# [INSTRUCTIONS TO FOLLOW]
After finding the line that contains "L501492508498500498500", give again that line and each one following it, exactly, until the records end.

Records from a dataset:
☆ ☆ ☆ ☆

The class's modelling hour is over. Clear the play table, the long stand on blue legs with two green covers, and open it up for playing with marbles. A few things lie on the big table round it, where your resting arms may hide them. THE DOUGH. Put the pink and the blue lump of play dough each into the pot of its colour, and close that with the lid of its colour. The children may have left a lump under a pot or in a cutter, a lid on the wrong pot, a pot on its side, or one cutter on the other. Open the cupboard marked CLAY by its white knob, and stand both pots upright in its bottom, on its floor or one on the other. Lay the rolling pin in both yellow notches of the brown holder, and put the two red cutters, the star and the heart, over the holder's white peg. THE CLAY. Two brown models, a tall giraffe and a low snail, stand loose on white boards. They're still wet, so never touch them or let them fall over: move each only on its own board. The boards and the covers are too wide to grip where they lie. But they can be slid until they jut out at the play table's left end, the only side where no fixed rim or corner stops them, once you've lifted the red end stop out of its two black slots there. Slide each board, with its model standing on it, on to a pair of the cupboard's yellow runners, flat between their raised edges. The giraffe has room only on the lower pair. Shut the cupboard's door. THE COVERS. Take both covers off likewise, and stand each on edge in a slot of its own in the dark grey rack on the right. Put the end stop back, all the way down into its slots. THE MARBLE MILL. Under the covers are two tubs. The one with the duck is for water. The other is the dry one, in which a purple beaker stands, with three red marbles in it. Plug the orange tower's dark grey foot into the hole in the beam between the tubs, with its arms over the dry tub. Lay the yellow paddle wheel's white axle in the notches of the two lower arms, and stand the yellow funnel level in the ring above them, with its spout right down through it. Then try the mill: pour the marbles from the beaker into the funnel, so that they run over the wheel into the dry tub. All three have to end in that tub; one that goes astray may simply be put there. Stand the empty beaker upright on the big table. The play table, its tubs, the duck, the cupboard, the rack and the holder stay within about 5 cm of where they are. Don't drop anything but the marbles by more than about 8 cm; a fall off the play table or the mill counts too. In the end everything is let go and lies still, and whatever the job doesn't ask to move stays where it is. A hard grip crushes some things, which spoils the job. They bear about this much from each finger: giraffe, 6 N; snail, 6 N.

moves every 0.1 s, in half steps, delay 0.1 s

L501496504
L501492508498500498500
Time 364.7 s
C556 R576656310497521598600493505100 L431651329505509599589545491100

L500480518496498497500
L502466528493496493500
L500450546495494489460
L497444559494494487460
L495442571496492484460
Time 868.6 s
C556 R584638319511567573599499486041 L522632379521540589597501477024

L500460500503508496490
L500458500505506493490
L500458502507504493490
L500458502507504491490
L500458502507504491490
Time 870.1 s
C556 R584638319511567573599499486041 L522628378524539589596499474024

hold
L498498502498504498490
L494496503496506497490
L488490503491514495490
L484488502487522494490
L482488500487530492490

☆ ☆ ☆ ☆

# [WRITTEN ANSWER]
L501492508498500498500
Time 364.7 s
C556 R576656310497521598600493505100 L431651329505509599589545491100

L500480518496498497500
L502466528493496493500
L500450546495494489460
L497444559494494487460
L495442571496492484460
Time 868.6 s
C556 R584638319511567573599499486041 L522632379521540589597501477024

L500460500503508496490
L500458500505506493490
L500458502507504493490
L500458502507504491490
L500458502507504491490
Time 870.1 s
C556 R584638319511567573599499486041 L522628378524539589596499474024

hold
L498498502498504498490
L494496503496506497490
L488490503491514495490
L484488502487522494490
L482488500487530492490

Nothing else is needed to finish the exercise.